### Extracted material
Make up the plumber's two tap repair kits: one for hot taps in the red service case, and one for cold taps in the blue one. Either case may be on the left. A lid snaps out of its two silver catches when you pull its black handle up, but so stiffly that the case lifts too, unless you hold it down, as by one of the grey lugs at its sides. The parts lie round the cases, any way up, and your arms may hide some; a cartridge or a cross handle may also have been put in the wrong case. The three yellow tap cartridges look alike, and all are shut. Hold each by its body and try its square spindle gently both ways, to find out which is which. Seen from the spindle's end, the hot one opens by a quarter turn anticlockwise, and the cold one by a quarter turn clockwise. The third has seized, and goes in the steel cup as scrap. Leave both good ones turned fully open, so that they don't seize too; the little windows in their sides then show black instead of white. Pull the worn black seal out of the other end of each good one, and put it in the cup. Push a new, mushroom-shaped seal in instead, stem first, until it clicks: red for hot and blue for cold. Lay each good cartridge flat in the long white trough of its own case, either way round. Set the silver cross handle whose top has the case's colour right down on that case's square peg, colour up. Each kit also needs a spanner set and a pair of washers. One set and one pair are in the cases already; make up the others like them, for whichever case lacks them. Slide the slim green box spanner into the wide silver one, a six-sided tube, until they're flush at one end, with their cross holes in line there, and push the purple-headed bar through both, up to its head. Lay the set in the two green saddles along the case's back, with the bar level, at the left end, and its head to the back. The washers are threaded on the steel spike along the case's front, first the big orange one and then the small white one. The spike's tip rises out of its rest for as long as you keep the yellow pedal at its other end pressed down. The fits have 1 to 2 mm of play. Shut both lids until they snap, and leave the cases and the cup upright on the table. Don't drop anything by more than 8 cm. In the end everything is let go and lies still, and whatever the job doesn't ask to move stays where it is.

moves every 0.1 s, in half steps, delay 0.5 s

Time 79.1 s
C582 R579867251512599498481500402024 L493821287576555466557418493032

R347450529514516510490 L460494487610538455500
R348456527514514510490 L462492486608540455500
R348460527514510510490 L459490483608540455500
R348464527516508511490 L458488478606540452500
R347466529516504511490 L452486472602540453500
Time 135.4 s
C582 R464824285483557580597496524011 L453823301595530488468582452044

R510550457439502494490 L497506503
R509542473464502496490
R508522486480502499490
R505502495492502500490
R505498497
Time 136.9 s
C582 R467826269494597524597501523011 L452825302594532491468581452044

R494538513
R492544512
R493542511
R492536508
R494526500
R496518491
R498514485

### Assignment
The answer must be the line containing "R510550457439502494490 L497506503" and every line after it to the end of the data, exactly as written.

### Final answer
R510550457439502494490 L497506503
R509542473464502496490
R508522486480502499490
R505502495492502500490
R505498497
Time 136.9 s
C582 R467826269494597524597501523011 L452825302594532491468581452044

R494538513
R492544512
R493542511
R492536508
R494526500
R496518491
R498514485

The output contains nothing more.